Protect your ocean logistics shipments from damage, loss or theft


Even when cargo is handled with the utmost care, the Freight Forwarding Experts know that in ocean logistics, unexpected events can occur. Goods can be damaged, lost or stolen. With limited freight liability included in any contract of carriage, shippers and consignee wrongly assume that freight liability protects the value of their cargo - often ignoring its stark limitations. Find out why your next shipment needs shipment value protection.

What Freight Liability Covers and What It Does Not


Freight liability is included in any carriage contract. Ocean shippers and consignees will nonetheless be interested in additional shipment value protection because in case of a claim, freight liability reimbursements will typically be based on weight and not on the value of your cargo, thus dangerously exposing their bottom line.

Moreover, this partial reimbursement can only occur if the cargo owner manages to prove that the carrier was negligent – this process alone generally takes several months, leaving the bottom line exposed. This duty of proof of negligence logically excludes any type of natural disaster or a sinking ship.

What the Rules Are and What They Say


The rules of freight liability were established in 1926 with the Hague agreements. Nowadays, most shipments will be covered by the Hague-Visby rule (a 1968 revision of the former), the Hamburg rule (1978) or the Rotterdam rule signed off in 2009. The rule in usage will depend on the country in which your carriage contract has been signed and your individual business partner. The three rules do however cover generally similar terms, especially when it comes to the responsibilities of the carrier.
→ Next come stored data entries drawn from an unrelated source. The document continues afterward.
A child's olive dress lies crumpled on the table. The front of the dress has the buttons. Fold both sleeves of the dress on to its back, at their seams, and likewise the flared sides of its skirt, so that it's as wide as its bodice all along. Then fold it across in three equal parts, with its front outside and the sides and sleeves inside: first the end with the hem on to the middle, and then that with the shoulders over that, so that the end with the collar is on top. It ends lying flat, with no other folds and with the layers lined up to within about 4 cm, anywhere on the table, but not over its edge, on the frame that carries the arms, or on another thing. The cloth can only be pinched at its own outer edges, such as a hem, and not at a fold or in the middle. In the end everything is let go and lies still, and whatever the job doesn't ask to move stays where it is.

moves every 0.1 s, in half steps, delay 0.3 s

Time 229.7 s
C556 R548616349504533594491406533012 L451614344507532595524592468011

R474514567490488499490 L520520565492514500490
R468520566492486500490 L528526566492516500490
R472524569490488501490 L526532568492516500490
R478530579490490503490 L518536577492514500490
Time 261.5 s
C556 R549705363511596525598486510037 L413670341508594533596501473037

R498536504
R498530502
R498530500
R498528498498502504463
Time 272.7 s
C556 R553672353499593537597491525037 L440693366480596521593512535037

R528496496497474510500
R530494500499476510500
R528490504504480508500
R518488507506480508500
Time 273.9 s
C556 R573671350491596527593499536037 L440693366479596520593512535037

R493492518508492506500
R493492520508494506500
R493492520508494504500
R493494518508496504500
What the Carrier Is Responsible for, and When

The three rules generally say that the carrier is responsible for making the ship suitable for a sea voyage, man it with enough crew members, and handle the cargo with reasonable care. This includes loading and unloading.

The period for which he is responsible is limited and is defined as:

  • Under the Hague-Visby and Hamburg rules, the time between the loading of the goods onto the ship and their discharge
  • Under the Rotterdam rule, the scope is simply referred to as wherever the carrier becomes in charge of the cargo.

Your cargo is only covered by freight liability when it is in the hands of the carriers – contrary to your shipment’s journey, freight liability does not go door-to-door!

The duty of proof is shared: to claim liability, the cargo owner will have to prove that the carrier failed to perform their duties during the applicable period; the carrier will have to prove that they did not.

What the Carrier Cannot Be Held Responsible for, and When

While the Hague-Visby and Hamburg rules also cover similar dispositions, the Rotterdam rule lists with greater clarity all the circumstances under which the freight liability will not cover cargo owners, notably including:

  • Acts of God, like an earthquake or a tsunami
  • Accidents that can occur at sea, like a ship sinking
  • War, piracy and acts of terrorism
  • Theft
  • Quarantine restrictions
  • Strikes
  • Fire on the ship
  • Any act considered to be the shipper’s responsibility, like poor packing or loading

The duty of proof is shared: to claim liability, the cargo owner will have to prove that the carrier failed to perform their duties during the applicable period; the carrier will have to prove that they did not.

How Much Can I Get Reimbursed With Freight Liability?


The three rules also share similar reimbursement values in case of a liability claim, as they are all based on weight.

Consider the following example: you are shipping goods worth US$ 70,000, weighting a total of 2,850 kg. The ship transporting your cargo sinks, and your goods are lost. Here are the approximate valuations you would be looking at if you managed to prove that the unfortunate accident was the ocean carrier’s fault:

  • If your carriage contract was signed under the Hague-Visby rule: US$ 8,000
  • Under the Hamburg rule: US$ 10,000
  • Under the Rotterdam rule: US$ 12,000

While the Rotterdam rule is the most advantageous, it does not come anywhere near the actual value of your cargo.

Covering your sea shipment with additional coverage is vital because Ocean Freight’s liability terms feature the lowest weight-to-valuation ratio of all. A shipment valuated at US$ 8,000 under the Hague-Visby rule is valued at US$ 70,000 under Air Freight liability terms and US$ 30,000 under Road Freight.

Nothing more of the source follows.